Se agachó a la altura de su hija y le colocó bien la capotita beis, a juego con su vestido. Le dieron ganas de comérsela a besos cuando vio como las pequeñas orejitas de su hija se movían bajo la tela ¡era tan mona! Izayoi era la bebé más perfecta que había visto nunca (y no lo decía porque fuera su madre).

Echó a andar de nuevo, empujando la silla de Izayoi, hacia su destino. Había estado dándole vueltas los últimos dos días. No iba a rendirse por un desplante o dos (o varios). Había llegado la hora de sacar la artillería pesada. Aquella revista que había caído en sus manos le había dado la clave.

Su marido no podría rechazarla en cuanto pusiera su plan en práctica. Es más, ningún hombre se le resistiría. Encontró el parque infantil del centro comercial y dejó en él a Izayoi. No le gustaba nada tener que separarse de su bebé, pero era lo mejor—. No se preocupe, está en buenas manos—le dijo la encargada con una mirada comprensiva. No era la primera vez que veía a una madre vacilar al dejar a su hijo/a en la guardería—. No se apure en realizar sus compras, la cuidaremos bien. —Kagome asintió y se despidió de su pequeña con un beso. Esta frunció el ceño al ver como su madre se iba. Berreó un poco, pero en cuanto la cuidadora la puso delante de una construcción se le olvidó el enfado.

Mientras tanto, la sacerdotisa sacó un folleto del bolso y lo miró una última vez. Sus mejillas enrojecieron levemente al ver las letras rosas que anunciaban:

Curso de masaje erótico ¡solo esta semana en el centro comercial de la zona este!

¿Quiere sorprender a su novio/prometido en la noche de bodas? ¿Necesita reactivar la vida sexual con su pareja? ¿Quiere que su marido vuelva a desearla con locura?
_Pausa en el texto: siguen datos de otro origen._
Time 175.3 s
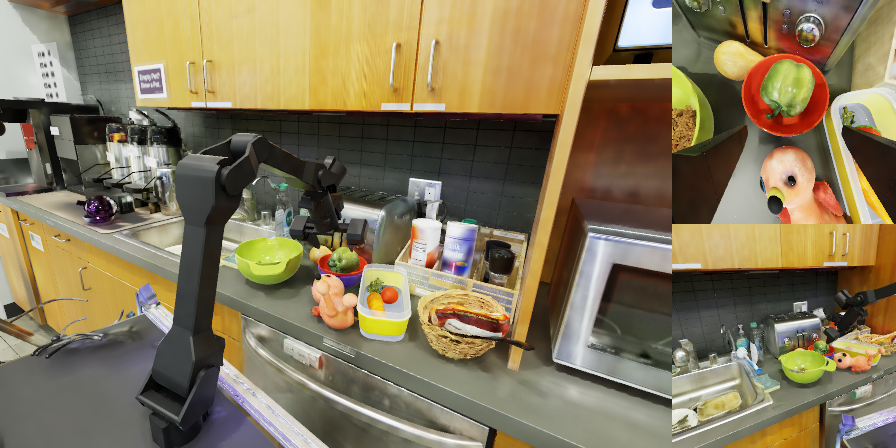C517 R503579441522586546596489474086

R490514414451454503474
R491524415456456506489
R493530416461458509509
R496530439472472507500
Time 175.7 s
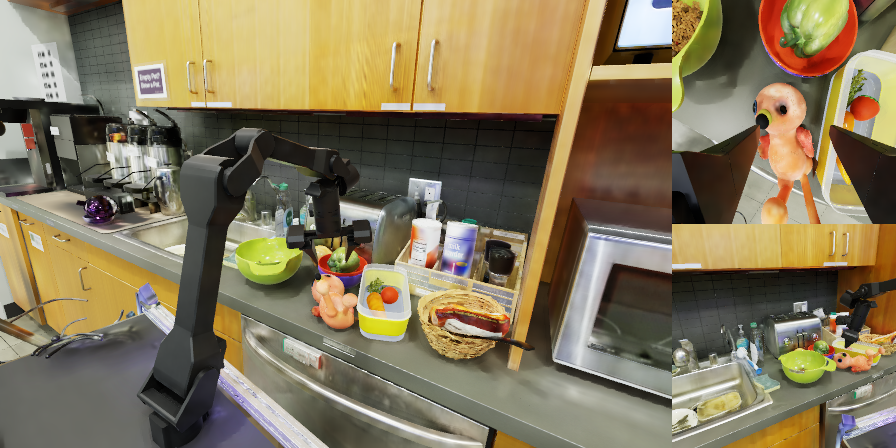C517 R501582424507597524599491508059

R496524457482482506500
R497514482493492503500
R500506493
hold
¡No lo piense más y apúntese!

Plazas limitadas.

¿Y qué había hecho ella? Llamar al número que aparecía en la hoja y reservar una plaza. Luego, tras pensarlo fríamente, se medio horrorizó ¿ella dando un masaje erótico a InuYasha? ¡Si apenas podía evitar sonrojarse cuando lo veía desnudo de cintura para arriba! A pesar de llevar diez años casados, todavía sentía timidez en algunas ocasiones.

Sin embargo, un elaborado plan empezó a tomar forma en su cabeza. Era una oportunidad para revivir la pasión en su matrimonio. Y no pensaba dejarla escapar.
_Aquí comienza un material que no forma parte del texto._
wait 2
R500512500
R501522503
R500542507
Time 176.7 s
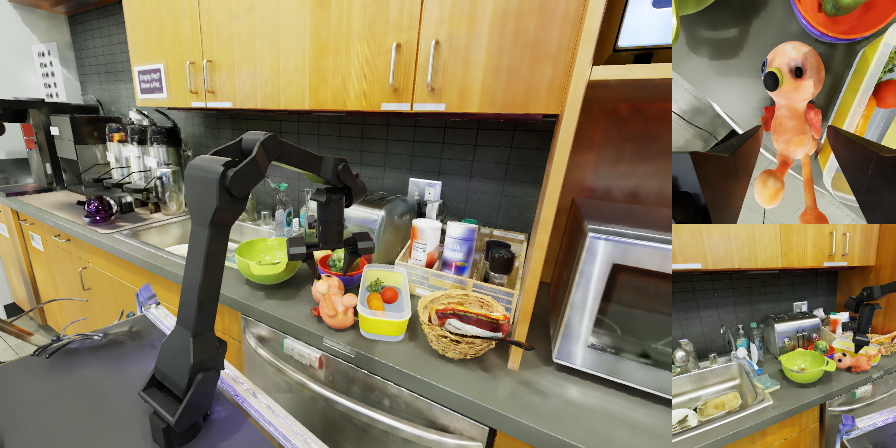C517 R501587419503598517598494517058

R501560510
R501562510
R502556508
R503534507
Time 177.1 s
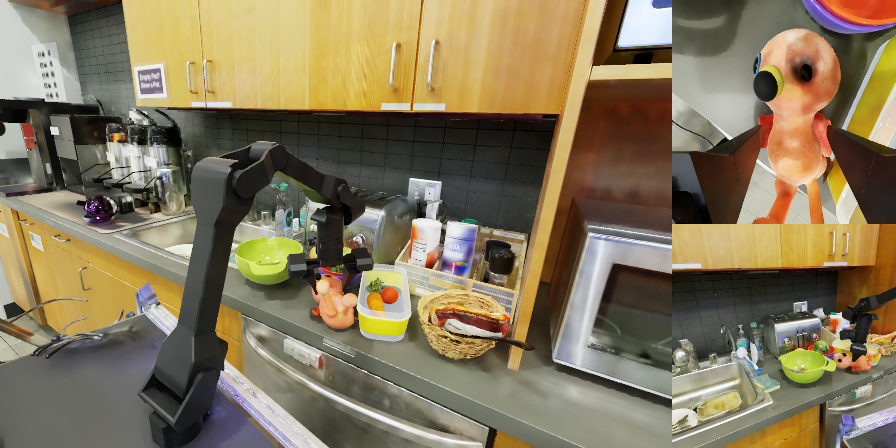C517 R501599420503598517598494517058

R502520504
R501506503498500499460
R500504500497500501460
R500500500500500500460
Con pasos vacilantes, buscó con la mirada las indicaciones para llegar al gimnasio que estaba ubicado en el sótano. Una vez delante de la puerta, todavía se demoró más en entrar, planteándose si era buena idea o no. Tras unos minutos, mandó a la mierda la vergüenza y, decidida, entró. Se acercó al mostrador de recepción, mientras sus ojos vagaban por las jovencitas y las mujeres maduras de cuerpos esculturales y belleza sin parangón.

Inmediatamente se sintió ridícula comparada con ellas. ¿Cómo iba una chica de veintiocho años bien entraditos, con tres embarazos con sus consecuentes partos a sus espaldas, que no se cuidaba para nada, gustarle a algún hombre? Mordiéndose el labio inferior, consideró dar vuelta, coger a sus hijos, e irse por donde había venido. Pero entonces la voz nasal de la recepcionista la trajo a la realidad—. ¿En qué puedo ayudarla?—Ya no tenía escapatoria. Tragándose todo su orgullo e ignorando su ataque de pánico, le sonrió de forma forzada.
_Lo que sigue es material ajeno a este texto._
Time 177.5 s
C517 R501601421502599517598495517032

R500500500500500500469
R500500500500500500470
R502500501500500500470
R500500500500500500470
—Hola… esto… yo… ve-venía al curso… —Sus mejillas se encendieron como si de dos faros rojos se tratasen. La chica suspiró cansinamente, estaba harta de mojigatas ¿tanto les costaba decir "masaje erótico"?

—Nombre.

—Kagome Higurashi—susurró ella, mirando nerviosamente a su alrededor, rogando porque no la viese ningún conocido.

—Higurashi, Higurashi… Aquí está. Bien. Sala 5. Siga todo recto por el pasillo, es la puerta del fondo. Si quiere cambiarse, los vestuarios femeninos son la tercera puerta a la derecha. No tienen pérdida. —Kagome le agradeció y se dirigió al vestuario. Nada más entrar, se sintió cohibida con tanto cuerpo semi desnudo a su alrededor.

Es como volver al colegio—Se dijo, para disipar la vergüenza que de nuevo quería hacer acto de aparición. Buscó un rincón apartado para apoyar el bolso y de su interior sacó una mochila pequeña que contenía un pantalón de deporte y una camiseta de tiras, de esas de lycra. No sería muy cómodo moverse en vaqueros y camisa. Se deshizo de su ropa lentamente, sin prestar atención a las demás mujeres que estaban en el vestuario, para que ellas tampoco se fijaran en ella.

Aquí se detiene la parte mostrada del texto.